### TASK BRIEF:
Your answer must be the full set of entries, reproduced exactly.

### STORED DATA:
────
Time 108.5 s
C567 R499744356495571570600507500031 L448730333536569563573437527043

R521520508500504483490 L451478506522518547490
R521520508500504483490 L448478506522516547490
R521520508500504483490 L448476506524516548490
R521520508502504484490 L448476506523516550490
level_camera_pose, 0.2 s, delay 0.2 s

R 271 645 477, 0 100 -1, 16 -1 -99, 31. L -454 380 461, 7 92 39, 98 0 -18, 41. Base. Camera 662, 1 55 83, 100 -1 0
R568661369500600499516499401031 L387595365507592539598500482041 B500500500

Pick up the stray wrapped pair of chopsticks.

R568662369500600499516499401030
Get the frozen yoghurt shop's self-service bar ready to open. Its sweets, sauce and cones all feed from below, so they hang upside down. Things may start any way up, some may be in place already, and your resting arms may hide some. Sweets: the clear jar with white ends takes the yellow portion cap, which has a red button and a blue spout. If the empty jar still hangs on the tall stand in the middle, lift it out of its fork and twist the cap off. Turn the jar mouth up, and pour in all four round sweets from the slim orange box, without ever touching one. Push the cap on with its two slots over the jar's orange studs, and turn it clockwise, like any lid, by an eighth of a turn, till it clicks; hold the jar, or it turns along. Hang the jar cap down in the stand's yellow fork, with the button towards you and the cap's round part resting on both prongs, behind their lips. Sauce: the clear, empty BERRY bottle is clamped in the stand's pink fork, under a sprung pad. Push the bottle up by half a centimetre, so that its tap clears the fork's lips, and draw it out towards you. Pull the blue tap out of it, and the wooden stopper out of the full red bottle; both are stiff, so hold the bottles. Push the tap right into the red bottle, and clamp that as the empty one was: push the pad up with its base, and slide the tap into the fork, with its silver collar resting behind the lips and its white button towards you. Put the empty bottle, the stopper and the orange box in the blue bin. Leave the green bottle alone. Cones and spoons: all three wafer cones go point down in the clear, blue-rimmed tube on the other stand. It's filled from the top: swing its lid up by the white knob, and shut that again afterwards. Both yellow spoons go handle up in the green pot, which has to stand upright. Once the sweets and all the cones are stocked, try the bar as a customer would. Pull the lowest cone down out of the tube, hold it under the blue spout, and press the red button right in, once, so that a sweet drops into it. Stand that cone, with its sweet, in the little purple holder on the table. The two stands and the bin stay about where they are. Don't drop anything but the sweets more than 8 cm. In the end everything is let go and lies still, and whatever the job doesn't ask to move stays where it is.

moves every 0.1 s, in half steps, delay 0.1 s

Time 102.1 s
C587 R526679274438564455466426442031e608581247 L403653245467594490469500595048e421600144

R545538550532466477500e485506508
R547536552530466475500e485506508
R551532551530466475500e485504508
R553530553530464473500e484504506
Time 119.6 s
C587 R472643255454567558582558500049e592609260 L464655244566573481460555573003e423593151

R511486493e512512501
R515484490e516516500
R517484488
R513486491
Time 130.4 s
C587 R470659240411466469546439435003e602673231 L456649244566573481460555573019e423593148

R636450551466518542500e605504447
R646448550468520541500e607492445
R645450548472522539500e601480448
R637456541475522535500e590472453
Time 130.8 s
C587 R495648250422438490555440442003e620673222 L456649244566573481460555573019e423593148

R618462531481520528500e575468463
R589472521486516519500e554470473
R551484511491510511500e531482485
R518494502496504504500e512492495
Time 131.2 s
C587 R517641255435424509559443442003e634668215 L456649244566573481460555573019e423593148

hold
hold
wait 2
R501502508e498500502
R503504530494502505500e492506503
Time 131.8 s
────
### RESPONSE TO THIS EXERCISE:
Time 108.5 s
C567 R499744356495571570600507500031 L448730333536569563573437527043

R521520508500504483490 L451478506522518547490
R521520508500504483490 L448478506522516547490
R521520508500504483490 L448476506524516548490
R521520508502504484490 L448476506523516550490
level_camera_pose, 0.2 s, delay 0.2 s

R 271 645 477, 0 100 -1, 16 -1 -99, 31. L -454 380 461, 7 92 39, 98 0 -18, 41. Base. Camera 662, 1 55 83, 100 -1 0
R568661369500600499516499401031 L387595365507592539598500482041 B500500500

Pick up the stray wrapped pair of chopsticks.

R568662369500600499516499401030
Get the frozen yoghurt shop's self-service bar ready to open. Its sweets, sauce and cones all feed from below, so they hang upside down. Things may start any way up, some may be in place already, and your resting arms may hide some. Sweets: the clear jar with white ends takes the yellow portion cap, which has a red button and a blue spout. If the empty jar still hangs on the tall stand in the middle, lift it out of its fork and twist the cap off. Turn the jar mouth up, and pour in all four round sweets from the slim orange box, without ever touching one. Push the cap on with its two slots over the jar's orange studs, and turn it clockwise, like any lid, by an eighth of a turn, till it clicks; hold the jar, or it turns along. Hang the jar cap down in the stand's yellow fork, with the button towards you and the cap's round part resting on both prongs, behind their lips. Sauce: the clear, empty BERRY bottle is clamped in the stand's pink fork, under a sprung pad. Push the bottle up by half a centimetre, so that its tap clears the fork's lips, and draw it out towards you. Pull the blue tap out of it, and the wooden stopper out of the full red bottle; both are stiff, so hold the bottles. Push the tap right into the red bottle, and clamp that as the empty one was: push the pad up with its base, and slide the tap into the fork, with its silver collar resting behind the lips and its white button towards you. Put the empty bottle, the stopper and the orange box in the blue bin. Leave the green bottle alone. Cones and spoons: all three wafer cones go point down in the clear, blue-rimmed tube on the other stand. It's filled from the top: swing its lid up by the white knob, and shut that again afterwards. Both yellow spoons go handle up in the green pot, which has to stand upright. Once the sweets and all the cones are stocked, try the bar as a customer would. Pull the lowest cone down out of the tube, hold it under the blue spout, and press the red button right in, once, so that a sweet drops into it. Stand that cone, with its sweet, in the little purple holder on the table. The two stands and the bin stay about where they are. Don't drop anything but the sweets more than 8 cm. In the end everything is let go and lies still, and whatever the job doesn't ask to move stays where it is.

moves every 0.1 s, in half steps, delay 0.1 s

Time 102.1 s
C587 R526679274438564455466426442031e608581247 L403653245467594490469500595048e421600144

R545538550532466477500e485506508
R547536552530466475500e485506508
R551532551530466475500e485504508
R553530553530464473500e484504506
Time 119.6 s
C587 R472643255454567558582558500049e592609260 L464655244566573481460555573003e423593151

R511486493e512512501
R515484490e516516500
R517484488
R513486491
Time 130.4 s
C587 R470659240411466469546439435003e602673231 L456649244566573481460555573019e423593148

R636450551466518542500e605504447
R646448550468520541500e607492445
R645450548472522539500e601480448
R637456541475522535500e590472453
Time 130.8 s
C587 R495648250422438490555440442003e620673222 L456649244566573481460555573019e423593148

R618462531481520528500e575468463
R589472521486516519500e554470473
R551484511491510511500e531482485
R518494502496504504500e512492495
Time 131.2 s
C587 R517641255435424509559443442003e634668215 L456649244566573481460555573019e423593148

hold
hold
wait 2
R501502508e498500502
R503504530494502505500e492506503
Time 131.8 s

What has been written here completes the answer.